Quando o solo está húmido deve-se ter o cuidado de não danificar muito os campos e caminhos não pavimentados, nunca se deve andar a galope quando o piso se encontrar nestas condições.
Quando se cruzar com animais, deve-se seguir a passo e manter-se o mais afastado possível para evitar assustá-los. Outros cavalos num pasto podem ficar tão satisfeitos por ver outro cavalo a galopar que vão direitos a ele através de uma vedação ou sebe.

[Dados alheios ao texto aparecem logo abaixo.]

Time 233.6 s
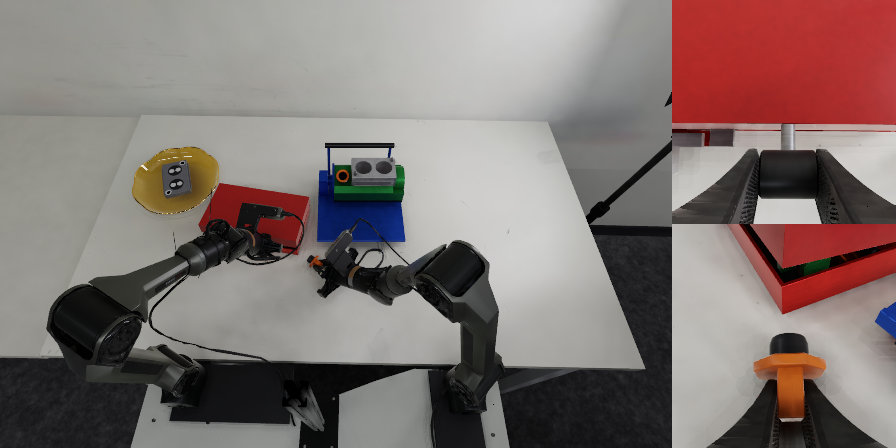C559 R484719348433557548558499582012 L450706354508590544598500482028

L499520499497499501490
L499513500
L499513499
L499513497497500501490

Enquanto se passeia a cavalo pelos campos, pode-se encontrar todo o tipo de obstáculos. Desde a ladeira íngreme que o cavalo tem de subir ou descer até passar um curso de água. Este ultimo deve ser sempre passado em ângulo com a corrente. Antes de atravessar um curso de água que não se conhece, deve-se verificar se o fundo não é mole ou movediço. Com águas profundas não assuma à primeira que todos os cavalos nadam, porque há cavalos que não o fazem e ficarão em grande perigo. Se o cavalo já mostrou que gosta da água e se decide nadar com ele, faça-o sempre com extrema precaução e evite situações que o possam assustar.

Regras na estrada

Muitos cavaleiros têm por vezes de caminhar, nem que seja por uma curta distancia, ao longo de uma estrada para alcançar campo aberto. Um cavalo com o seu cavaleiro é considerado tráfego e têm obrigatoriamente de respeitar o código da estrada.

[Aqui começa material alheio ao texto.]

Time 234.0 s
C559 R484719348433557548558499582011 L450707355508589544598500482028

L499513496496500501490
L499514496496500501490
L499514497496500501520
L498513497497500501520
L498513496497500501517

• Os cavaleiros devem prestar atenção a todos os sinais de trânsito que se destinam aos utentes da estrada.
• Os cavalos devem caminhar do lado esquerdo, de frente para o sentido do trânsito quando circulam pelas bermas.
• Não são permitidos cavalos nas vias especiais para bicicletas e peões.
• Os cavaleiros devem ser portadores de uma luz branca visível à frente e uma luz vermelha atrás, a partir da meia hora depois do pôr-do-sol até à meia hora antes do nascer do sol. É também exigido que o façam quando a visibilidade é reduzida devido às condições climatéricas.
• Quando existir uma berma do lado direito da estrada mais larga do que do lado esquerdo, os cavalos devem circular pela berma do lado direito.

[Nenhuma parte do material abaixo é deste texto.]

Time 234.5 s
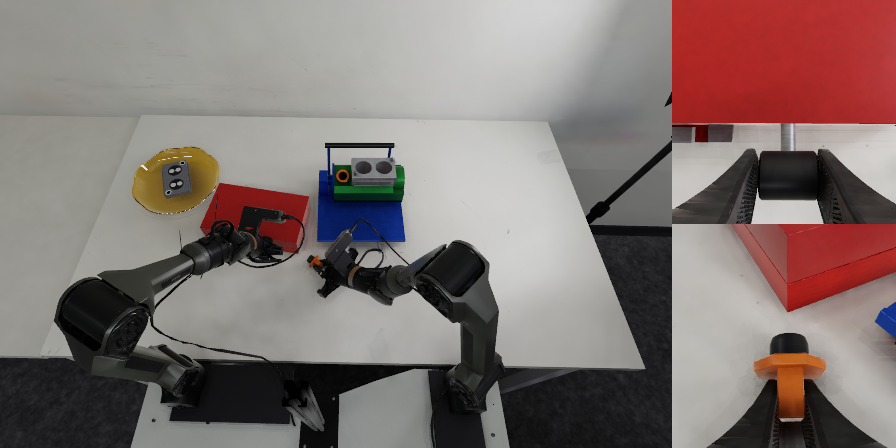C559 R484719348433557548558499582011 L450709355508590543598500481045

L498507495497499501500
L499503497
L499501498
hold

Quando exista a necessidade de circular de noite é importante seguir a máxima: “ver e ser visto”.
Além da lanterna frontal e da luz vermelha, deve-se usar um colete reflector e fitas reflectoras ao nível das quartelas do cavalo. Estas ajudas já provaram ser extremamente eficazes. Os outros utentes da estrada podem ver imediatamente o movimento dos membros do cavalo, mas por mais bem equipado que o cavaleiro e cavalo se apresentem, não se deve esquecer nunca que o condutor de uma viatura tem um ponto de vista diferente, podendo até ficar encadeados pelas luzes de outra viatura que circule em sentido contrario ou até pelo pôr-do-sol.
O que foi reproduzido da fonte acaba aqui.